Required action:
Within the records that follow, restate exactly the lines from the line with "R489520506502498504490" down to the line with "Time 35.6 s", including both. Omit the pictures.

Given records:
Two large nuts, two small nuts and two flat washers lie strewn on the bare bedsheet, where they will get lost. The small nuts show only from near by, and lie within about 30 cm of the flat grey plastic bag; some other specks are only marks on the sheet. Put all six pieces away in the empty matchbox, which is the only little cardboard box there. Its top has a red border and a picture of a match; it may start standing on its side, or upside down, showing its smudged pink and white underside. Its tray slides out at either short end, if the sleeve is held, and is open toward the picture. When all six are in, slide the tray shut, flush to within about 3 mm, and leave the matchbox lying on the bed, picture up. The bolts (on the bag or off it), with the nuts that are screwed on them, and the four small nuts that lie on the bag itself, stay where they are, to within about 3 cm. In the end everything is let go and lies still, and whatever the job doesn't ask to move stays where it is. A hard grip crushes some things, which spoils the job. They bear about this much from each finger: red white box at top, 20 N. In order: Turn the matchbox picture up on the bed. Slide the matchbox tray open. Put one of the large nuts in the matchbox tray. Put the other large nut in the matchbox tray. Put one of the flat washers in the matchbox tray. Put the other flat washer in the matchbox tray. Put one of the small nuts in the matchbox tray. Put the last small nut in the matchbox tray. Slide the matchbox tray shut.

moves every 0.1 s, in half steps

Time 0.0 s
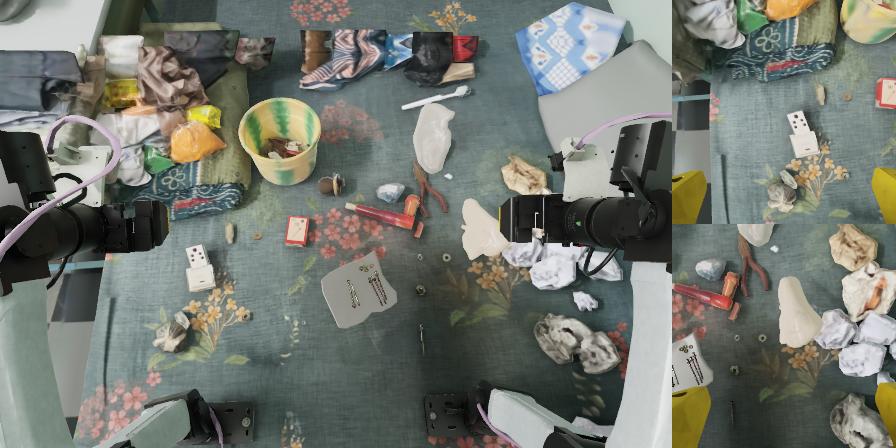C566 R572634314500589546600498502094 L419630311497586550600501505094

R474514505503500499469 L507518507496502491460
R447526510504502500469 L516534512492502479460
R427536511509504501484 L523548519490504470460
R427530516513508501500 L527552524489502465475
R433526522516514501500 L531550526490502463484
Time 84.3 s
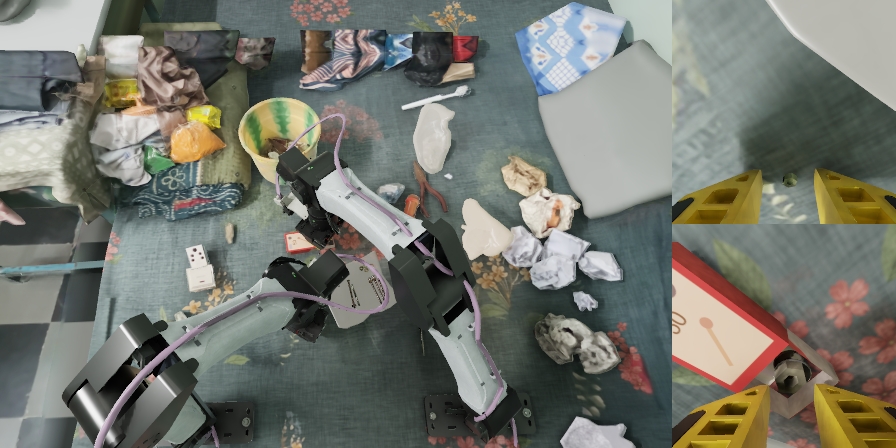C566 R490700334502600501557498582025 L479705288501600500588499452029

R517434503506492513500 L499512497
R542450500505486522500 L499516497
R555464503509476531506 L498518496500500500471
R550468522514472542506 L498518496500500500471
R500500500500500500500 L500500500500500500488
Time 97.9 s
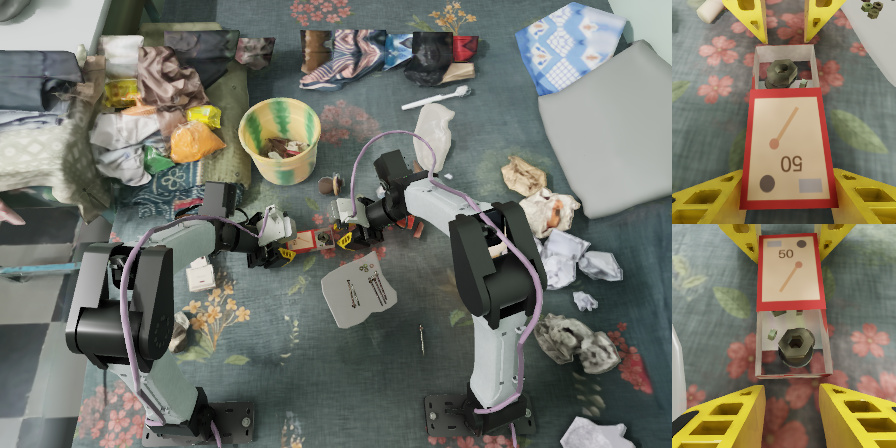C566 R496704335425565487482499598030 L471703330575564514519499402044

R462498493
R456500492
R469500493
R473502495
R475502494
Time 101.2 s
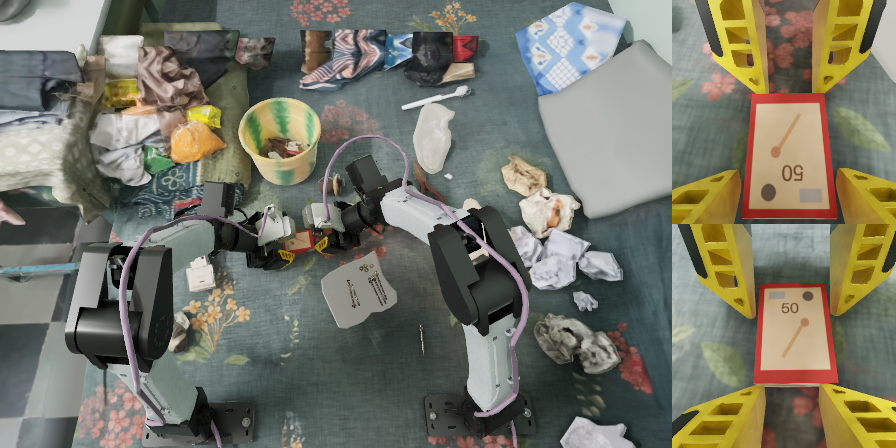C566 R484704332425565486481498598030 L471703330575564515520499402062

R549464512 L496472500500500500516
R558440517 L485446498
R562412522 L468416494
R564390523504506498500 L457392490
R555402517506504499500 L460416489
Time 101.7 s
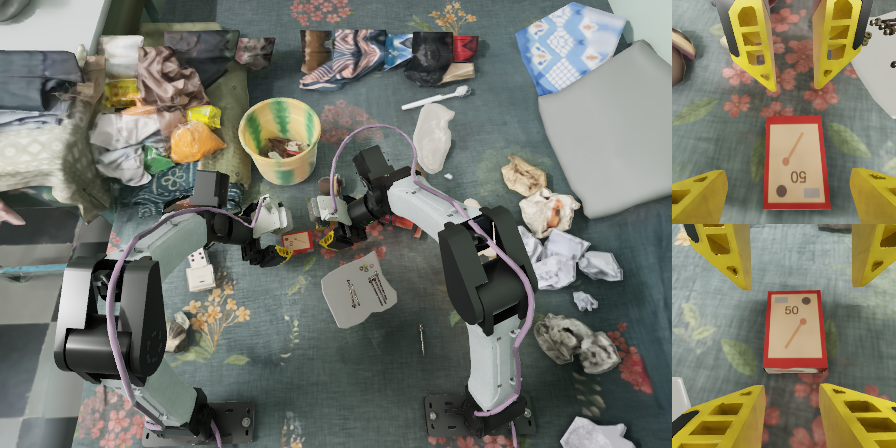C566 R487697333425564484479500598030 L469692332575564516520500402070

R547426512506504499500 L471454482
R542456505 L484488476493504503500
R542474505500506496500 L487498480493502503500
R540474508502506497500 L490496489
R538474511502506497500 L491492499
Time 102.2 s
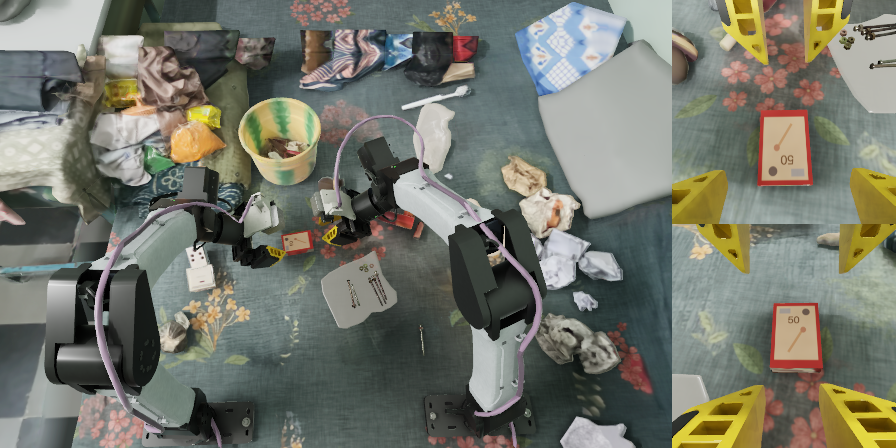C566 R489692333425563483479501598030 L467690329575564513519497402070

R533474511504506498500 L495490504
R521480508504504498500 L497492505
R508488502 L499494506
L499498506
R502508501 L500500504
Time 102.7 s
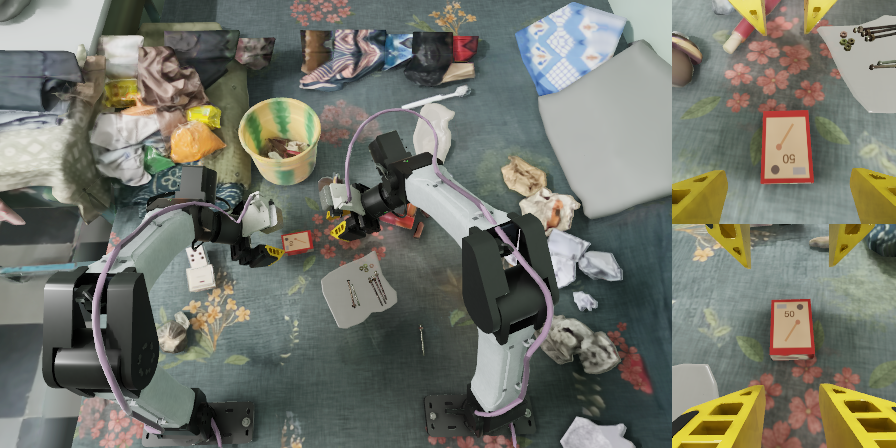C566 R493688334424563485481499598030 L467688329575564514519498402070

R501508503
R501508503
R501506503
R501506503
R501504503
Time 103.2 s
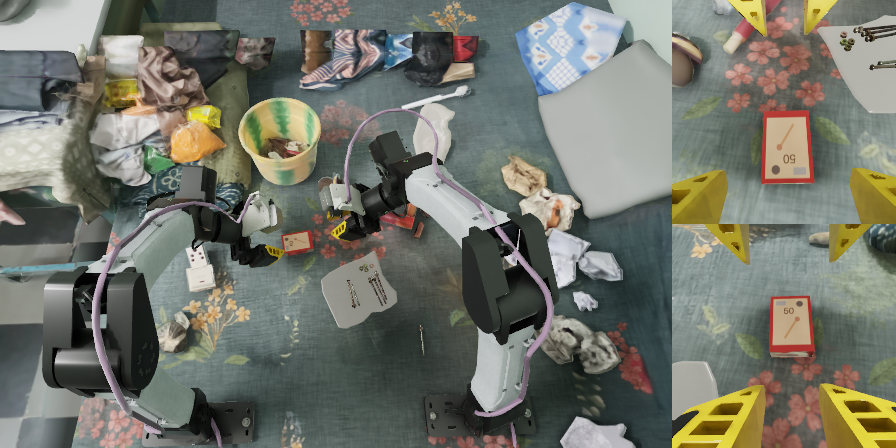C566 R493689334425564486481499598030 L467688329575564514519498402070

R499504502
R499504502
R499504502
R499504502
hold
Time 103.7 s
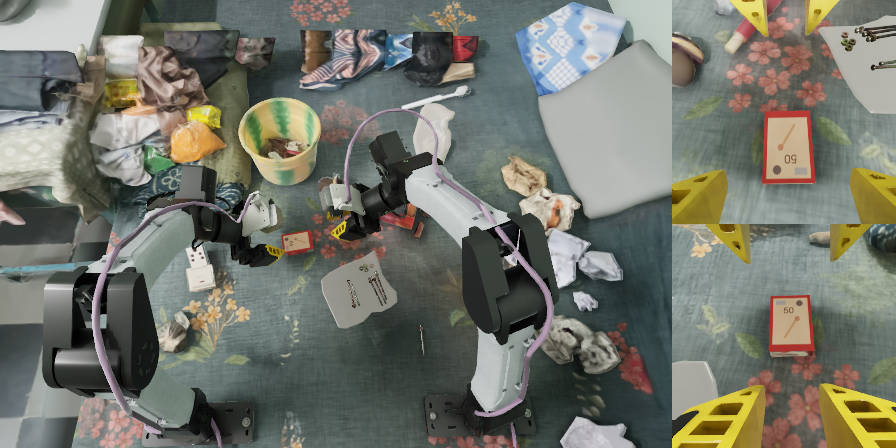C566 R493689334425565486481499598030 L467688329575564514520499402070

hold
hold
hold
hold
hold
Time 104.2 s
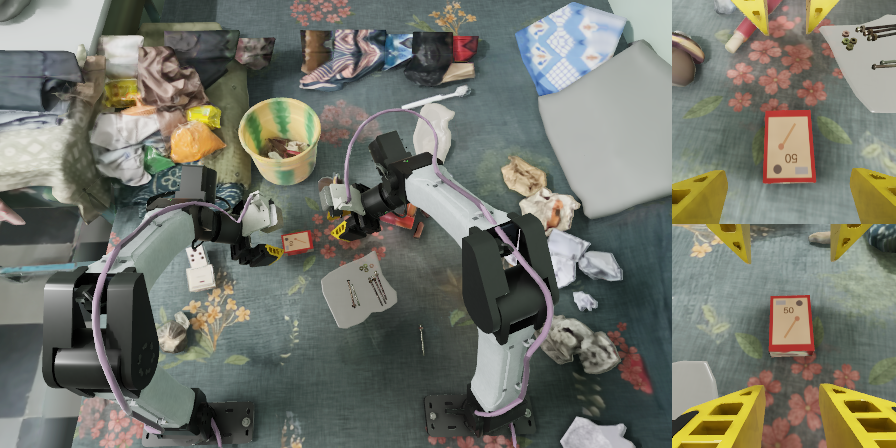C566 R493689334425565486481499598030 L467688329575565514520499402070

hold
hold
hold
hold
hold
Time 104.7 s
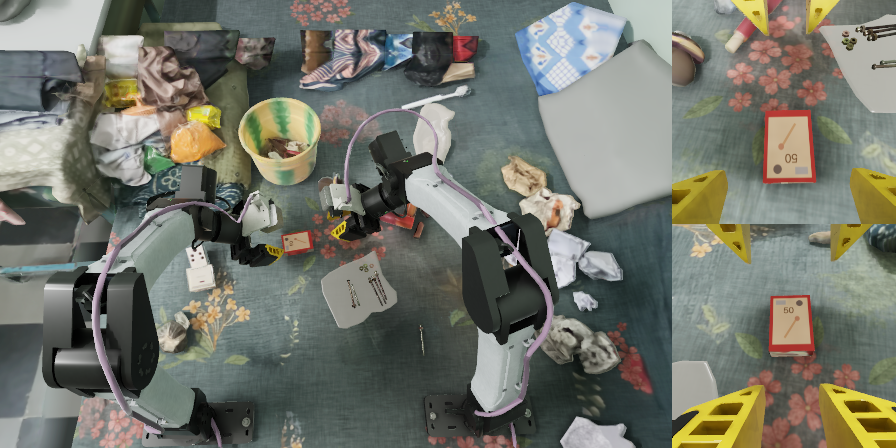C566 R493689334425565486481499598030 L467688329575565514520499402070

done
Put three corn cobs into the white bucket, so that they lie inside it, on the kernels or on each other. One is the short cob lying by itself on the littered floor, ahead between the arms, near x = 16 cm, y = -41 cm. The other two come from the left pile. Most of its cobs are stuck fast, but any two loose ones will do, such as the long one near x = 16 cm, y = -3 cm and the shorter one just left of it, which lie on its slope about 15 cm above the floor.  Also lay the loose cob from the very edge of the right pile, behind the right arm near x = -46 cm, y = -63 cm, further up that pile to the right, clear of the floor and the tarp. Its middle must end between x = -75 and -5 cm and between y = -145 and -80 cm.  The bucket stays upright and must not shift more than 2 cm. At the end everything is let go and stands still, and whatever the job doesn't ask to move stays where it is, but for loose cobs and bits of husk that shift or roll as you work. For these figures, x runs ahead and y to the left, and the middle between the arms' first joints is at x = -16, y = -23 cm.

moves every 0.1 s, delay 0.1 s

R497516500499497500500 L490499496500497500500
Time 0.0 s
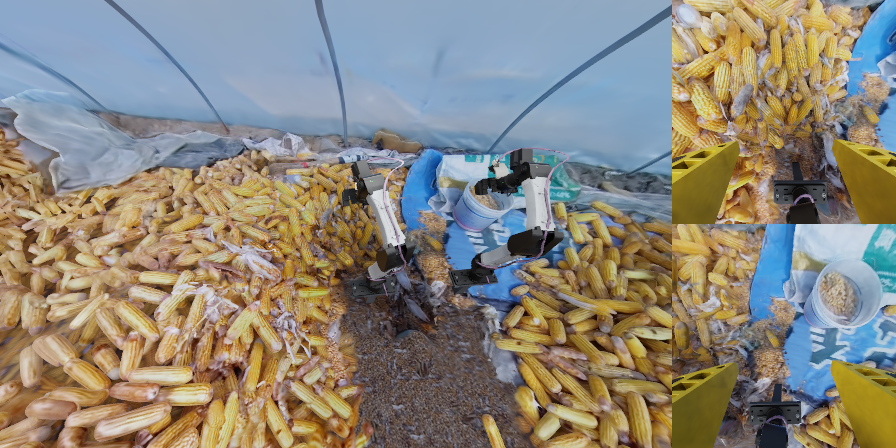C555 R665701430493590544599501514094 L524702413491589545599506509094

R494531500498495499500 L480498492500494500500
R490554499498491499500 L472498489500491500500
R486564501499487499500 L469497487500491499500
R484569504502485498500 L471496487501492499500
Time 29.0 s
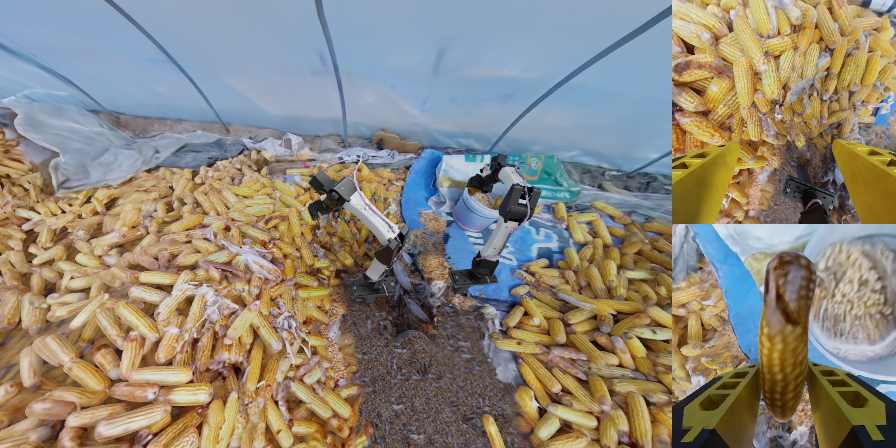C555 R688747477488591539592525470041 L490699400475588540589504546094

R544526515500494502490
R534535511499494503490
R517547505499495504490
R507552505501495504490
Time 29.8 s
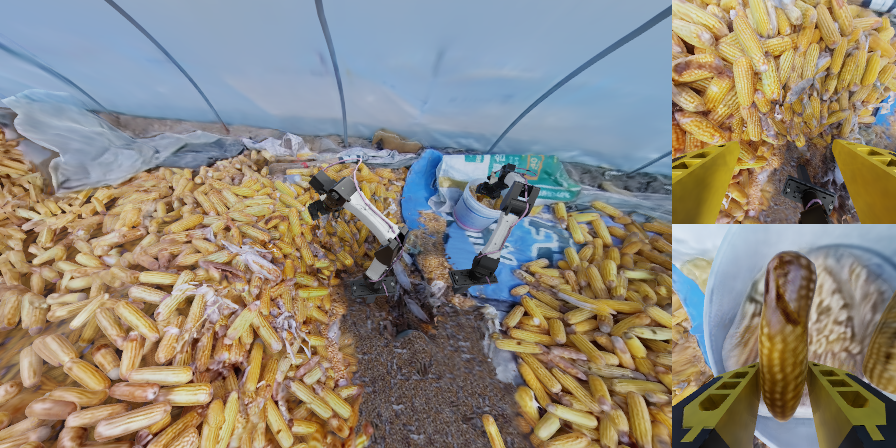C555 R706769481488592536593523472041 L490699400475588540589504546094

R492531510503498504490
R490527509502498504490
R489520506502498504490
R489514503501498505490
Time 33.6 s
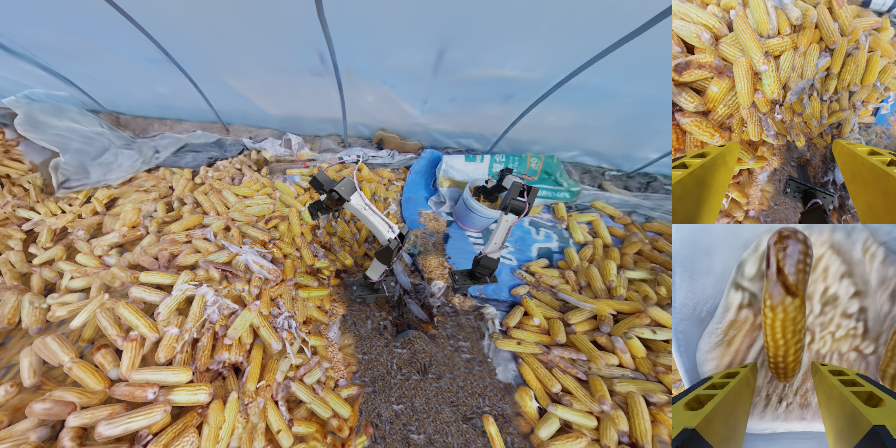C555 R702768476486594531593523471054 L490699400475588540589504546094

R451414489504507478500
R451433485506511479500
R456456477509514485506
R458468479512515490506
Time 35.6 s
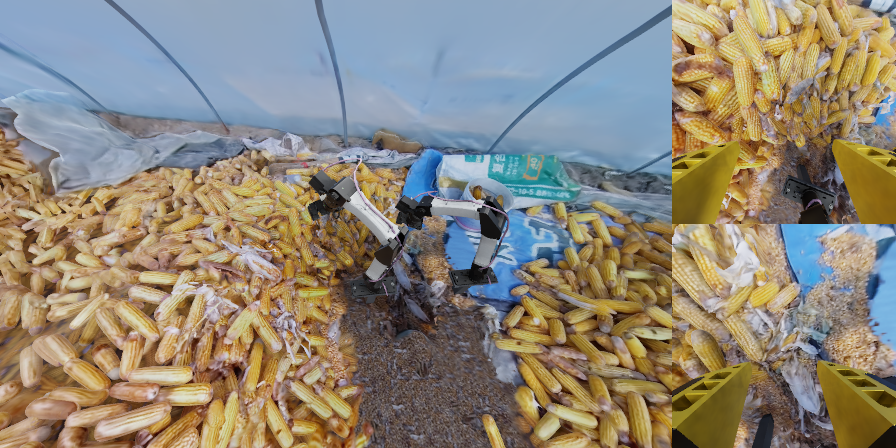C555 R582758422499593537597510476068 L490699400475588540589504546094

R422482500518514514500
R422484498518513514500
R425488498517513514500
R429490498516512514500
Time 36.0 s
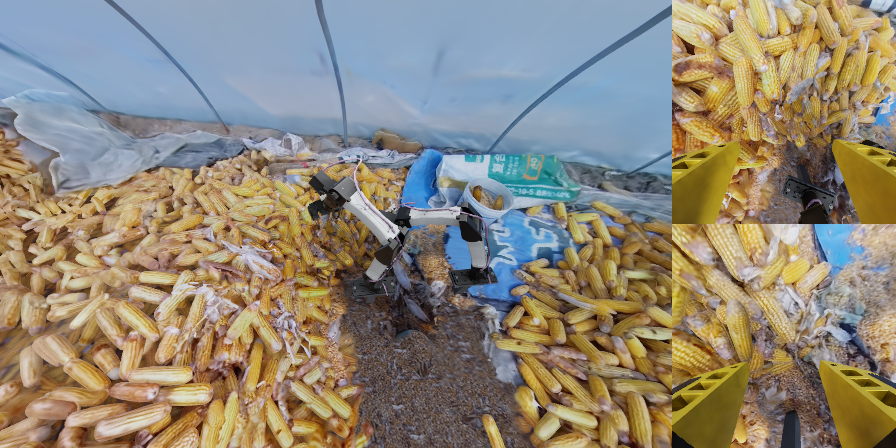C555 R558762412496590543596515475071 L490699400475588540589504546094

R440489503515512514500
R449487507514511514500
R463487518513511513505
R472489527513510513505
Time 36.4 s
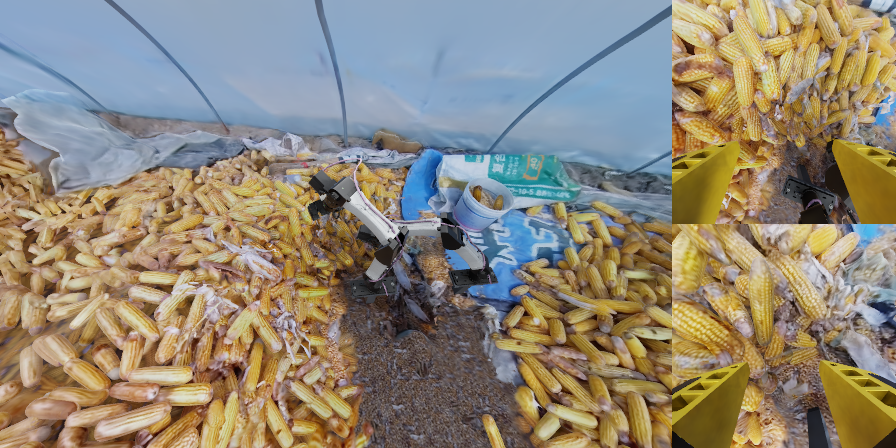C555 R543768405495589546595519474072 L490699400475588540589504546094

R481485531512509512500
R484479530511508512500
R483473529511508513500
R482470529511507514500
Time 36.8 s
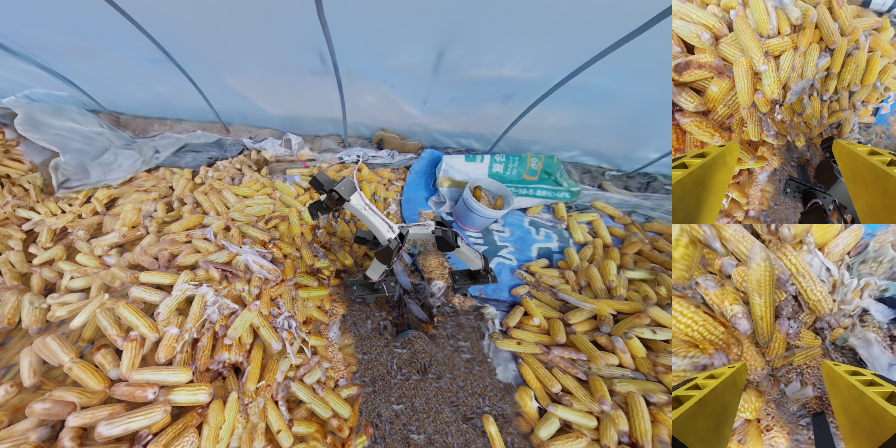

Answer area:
R489520506502498504490
R489514503501498505490
Time 33.6 s
C555 R702768476486594531593523471054 L490699400475588540589504546094

R451414489504507478500
R451433485506511479500
R456456477509514485506
R458468479512515490506
Time 35.6 s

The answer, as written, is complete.